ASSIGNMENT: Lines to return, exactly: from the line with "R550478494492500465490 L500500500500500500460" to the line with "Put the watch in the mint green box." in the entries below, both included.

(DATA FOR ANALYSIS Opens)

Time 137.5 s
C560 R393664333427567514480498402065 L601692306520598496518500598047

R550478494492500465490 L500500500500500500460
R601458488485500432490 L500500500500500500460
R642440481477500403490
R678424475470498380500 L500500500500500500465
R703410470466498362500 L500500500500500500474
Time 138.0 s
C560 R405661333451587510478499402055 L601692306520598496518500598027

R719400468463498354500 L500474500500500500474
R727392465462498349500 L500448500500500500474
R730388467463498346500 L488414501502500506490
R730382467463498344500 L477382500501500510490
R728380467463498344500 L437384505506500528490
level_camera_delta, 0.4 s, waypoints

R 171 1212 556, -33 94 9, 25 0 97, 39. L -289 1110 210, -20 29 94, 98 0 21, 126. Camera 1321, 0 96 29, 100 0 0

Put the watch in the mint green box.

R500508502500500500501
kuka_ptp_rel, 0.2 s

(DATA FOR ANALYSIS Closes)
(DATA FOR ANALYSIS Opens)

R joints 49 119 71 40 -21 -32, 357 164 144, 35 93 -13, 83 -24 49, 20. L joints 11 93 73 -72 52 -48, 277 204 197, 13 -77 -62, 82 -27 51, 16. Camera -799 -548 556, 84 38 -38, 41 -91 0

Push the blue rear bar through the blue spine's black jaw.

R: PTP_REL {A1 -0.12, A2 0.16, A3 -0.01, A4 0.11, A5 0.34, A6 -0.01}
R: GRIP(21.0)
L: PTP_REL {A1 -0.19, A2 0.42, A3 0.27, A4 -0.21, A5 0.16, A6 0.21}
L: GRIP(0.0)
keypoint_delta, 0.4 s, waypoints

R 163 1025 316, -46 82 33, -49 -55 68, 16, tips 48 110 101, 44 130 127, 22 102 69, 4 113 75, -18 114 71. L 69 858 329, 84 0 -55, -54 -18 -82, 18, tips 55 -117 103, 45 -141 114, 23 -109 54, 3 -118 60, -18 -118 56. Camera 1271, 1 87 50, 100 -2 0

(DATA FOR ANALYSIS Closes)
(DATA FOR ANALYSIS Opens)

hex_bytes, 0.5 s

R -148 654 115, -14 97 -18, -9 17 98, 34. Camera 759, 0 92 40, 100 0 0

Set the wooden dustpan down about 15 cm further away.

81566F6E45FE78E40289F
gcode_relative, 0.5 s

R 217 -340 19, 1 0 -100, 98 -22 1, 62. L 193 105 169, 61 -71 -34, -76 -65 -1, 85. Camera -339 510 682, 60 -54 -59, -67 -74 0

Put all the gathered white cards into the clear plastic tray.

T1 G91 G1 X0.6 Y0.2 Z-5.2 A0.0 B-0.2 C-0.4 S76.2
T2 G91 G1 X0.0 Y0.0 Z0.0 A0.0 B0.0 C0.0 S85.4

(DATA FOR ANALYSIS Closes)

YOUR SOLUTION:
R550478494492500465490 L500500500500500500460
R601458488485500432490 L500500500500500500460
R642440481477500403490
R678424475470498380500 L500500500500500500465
R703410470466498362500 L500500500500500500474
Time 138.0 s
C560 R405661333451587510478499402055 L601692306520598496518500598027

R719400468463498354500 L500474500500500500474
R727392465462498349500 L500448500500500500474
R730388467463498346500 L488414501502500506490
R730382467463498344500 L477382500501500510490
R728380467463498344500 L437384505506500528490
level_camera_delta, 0.4 s, waypoints

R 171 1212 556, -33 94 9, 25 0 97, 39. L -289 1110 210, -20 29 94, 98 0 21, 126. Camera 1321, 0 96 29, 100 0 0

Put the watch in the mint green box.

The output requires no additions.